在强村带弱村方面,黄谷村等通过党建引领和“强村带弱村”协作,围绕主导产业补短板、提效益。
以佛手瓜产业为例,通过品种优化、营养袋等技术措施调整上市期、提高单产与收益,增强产业抗波动能力;同时整合网格员、保洁员等基层力量统一调度,提高公共服务效率。
对基础薄弱的自然村,则通过资金和项目倾斜推进道路硬化、环境整治,改善生产生活条件。
围绕融合后的治理需求,当地探索矛盾纠纷联调、联防联控机制,推进治安巡逻常态化,集中化解历史遗留问题,努力把风险化解在基层、把服务做在前端。
对策:从实践看,村庄融合要见实效,关键在于把“资源、组织、机制、治理”一体贯通。
其一,先把家底算清,把制度立起来。
清产核资、权属整改、公开透明是融合发展的起点,也是凝聚共识的前提。
其二,用平台化、公司化方式提升资源配置效率。
通过共富公司等载体,把零散资源整合成可经营资产,引入社会资本与市场机制,形成可复制的产业运营模式。
其三,建立稳定、公平、可持续的利益联结机制。
分红、再投入、风险准备和公益投入相结合,既提升群众参与度,也增强集体经济韧性。
其四,以强带弱推进均衡发展。
通过技术、项目、治理经验的输出,缩小村际差距,防止融合后出现新的发展断层。
其五,把基层治理同步纳入融合方案。
完善联调联控、网格化服务和公共事务协同,推动“人合、事合、心合”同向发力。
前景:随着乡村振兴战略深入推进,县域层面的资源统筹、产业协作和治理协同将成为提升乡村发展质量的重要路径。

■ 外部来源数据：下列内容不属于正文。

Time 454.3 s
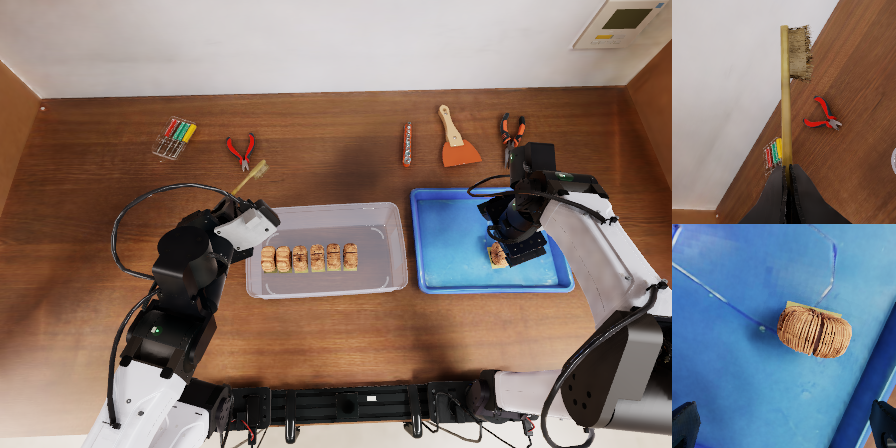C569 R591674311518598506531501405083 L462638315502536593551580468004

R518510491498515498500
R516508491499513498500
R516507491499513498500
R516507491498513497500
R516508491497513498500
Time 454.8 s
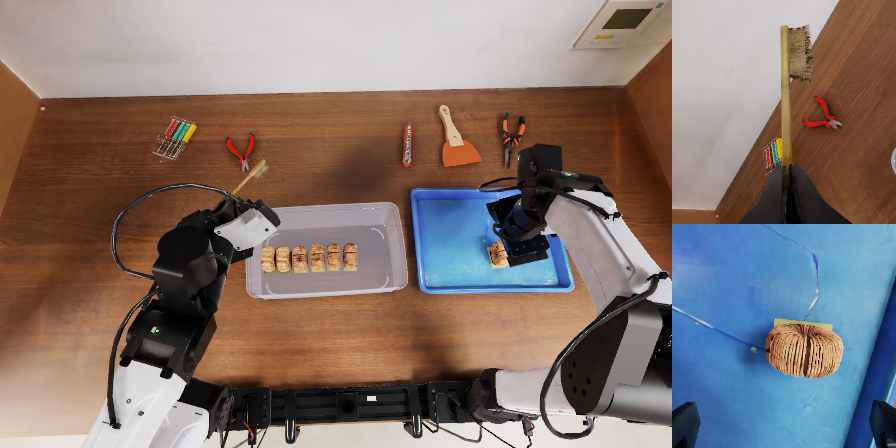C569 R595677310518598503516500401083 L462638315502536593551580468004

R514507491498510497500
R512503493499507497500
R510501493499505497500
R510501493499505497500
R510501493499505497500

嵩山片区的探索表明,村庄融合并非简单合并,而是以制度建设为基础、以产业振兴为牵引、以治理创新为保障的系统工程。
下一步,若能进一步完善集体经济运营能力建设,强化农产品标准化、品牌化与市场渠道拓展,完善人才支撑和金融服务,同时守住生态与廉洁底线,村庄融合带来的规模效应、公共服务提升和共同富裕效应有望进一步显现,群众“在家门口就业、在村里享服务、在产业链上增收益”的图景将更为清晰。
临朐县的实践表明,村庄融合发展的成功,不在于行政区划的简单调整,而在于通过制度创新、利益协调、机制完善,让村民在融合中找到共同利益的交集。
当"各管各的"变成"一起发展",当"守着好山好水过穷日子"变成"在家门口有活干、出了门有公园",融合发展就真正从纸面走向了现实。
这种由村庄融合催生的幸福感,正在为乡村振兴提供新的示范样本,也为其他地区推进基层治理创新提供了有益借鉴。